Выбрать главу

— Ишь как хлещет, — услышал он голос человека в камзоле. — Как бы не сдох.

— А что, пускай, — равнодушно откликнулся Кусум.

«Что они там делают?» — подумал унрит.

— Подохнет, и хриссы с ним, — сказал человек в камзоле. — Но не сейчас. Перевяжи.

Тай почувствовал, как грубые руки перетягивают рану какой-то тряпкой. Для этого ему развязали ноги, и он тут же попытался лягнуть стоящего рядом в живот.

— Но-но, потише, — хмыкнул Кусум.

Тай застонал.

— Эх, ты!

Унрит снова попытался лягнуться, но руки Кусума крепко держали его. Чувство бессилия душило Тая, хуже чем забитый в рот обрывок простыни. Он вспомнил о хранящемся под матрасом железном крюке. Спутник детства, который помогал ему не хуже ножа. «Только бы развязать руки, и…»

«Я — Мона».

Женщина очнулась от тупой боли в затылке. Она все еще лежала на полу. На лежанке что-то бессвязно бормотал Торсон. В окно хижины хлестали оранжевые лучи Таира. Женщина невольно зажмурилась. «Какой длинный день, — подумала она, — потом будет вечер, потом ночь, потом снова — день».

«Ну и что?»

Она разлепила веки. Села (комната покачивалась из стороны в сторону), хмуро взглянула на раненого. «И это все сделала я?» Нечто вроде жалости шевельнулось в ней — она заставила себя подняться, подойти к лежанке. Глаза Торсона были закрыты. Лицо заливала смертельная бледность. Его впалая грудь тяжело вздымалась. Из легких со свистом вырывался воздух, наполняя хижину странным булькающим звуком. Казалось, вот-вот воздух закипит — так закипает в чугунке суп — пока не выплеснется на раскаленные угли очага. Внизу — женщина с трудом взглянула туда — сгусток крови и боли. С пропитанной кровью простыни натекла на пол большая бурая лужа.

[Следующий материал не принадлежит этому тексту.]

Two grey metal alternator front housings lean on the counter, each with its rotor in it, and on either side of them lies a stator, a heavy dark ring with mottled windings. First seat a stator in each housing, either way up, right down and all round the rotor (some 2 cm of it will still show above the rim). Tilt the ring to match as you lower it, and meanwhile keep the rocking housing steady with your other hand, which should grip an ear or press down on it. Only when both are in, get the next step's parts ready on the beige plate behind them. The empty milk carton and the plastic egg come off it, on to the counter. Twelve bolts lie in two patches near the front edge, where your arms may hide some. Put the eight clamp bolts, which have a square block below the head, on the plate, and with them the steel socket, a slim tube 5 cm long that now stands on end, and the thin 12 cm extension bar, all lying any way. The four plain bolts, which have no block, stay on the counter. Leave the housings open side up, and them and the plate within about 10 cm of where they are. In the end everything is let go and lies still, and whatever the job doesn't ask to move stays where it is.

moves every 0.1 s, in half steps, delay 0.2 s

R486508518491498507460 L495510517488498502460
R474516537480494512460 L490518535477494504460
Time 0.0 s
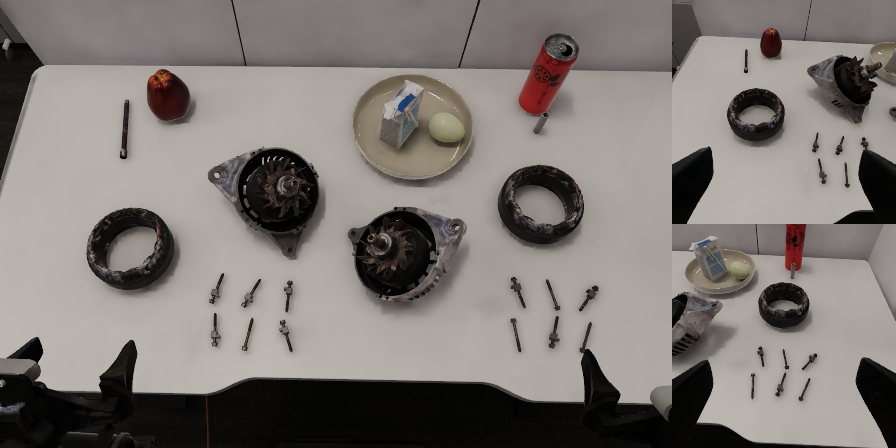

— Эй, — она слегка коснулась рукой его горячего лба. И тут же отдернула, опасаясь, что раненый, очнувшись, схватит ее.

Торсон застонал.

Потом громко и отчетливо сказал:

— Ортаг, — и добавил: — Ты слышишь меня, да?

Имя ничего не говорило ей.

Скорей всего бредит.

— Нет тут никакого Ортага, — она торопливо рылась в немногочисленных тряпках Элты, пытаясь найти сколь-нибудь пригодную для перевязки.

— Есть, — упрямо сказал унрит, — скажи Ортагу, что я нашел ее.

— Кого?

— Тебя.

Нет, не бредит.

— Тебя, — снова прошептал Торсон.

Подходящей тряпки не было. Женщина попыталась разорвать одно из платьев, однако силы изменили ей. Ткань не поддавалась. Она устало присела на лежанку, тут же ощутив исходящий от Торсона жар. «Умрет», — отчетливо пронеслось в мозгу.

— Рыжая, ты? — слабым голосом спросил унрит.

Похоже, он приходил в себя.

— Ничего не помню. Что случилось? Где я?

— Здесь, — женщина едва не плакала («проклятая тряпка, ну рвись же, наконец!»), — в хижине. Дома, — она все больше ощущала себя Элтой и вместе с этим все явственней понимала, что да, знает, о чем бредил ее муж.

Ортаг — смуглое, неприятное лицо — цепкий, даже слишком, взгляд. Нет, не цепкий — колючий — как будто в тебя вонзаются тысячи иголок. И голос — низкий, хриплый, но, когда нервничает или злится, вдруг взрывается высокими, почти бабьими нотками.

И еще.

У них было какое-то дело.

(Да, Ортаг обещал много денег.)

Все. Больше она никого не могла вспомнить, но почему-то знала, чувствовала, что сейчас, когда Ортаг где-то поблизости, ЕЙ ЛУЧШЕ ОСТАВАТЬСЯ ЭЛТОЙ.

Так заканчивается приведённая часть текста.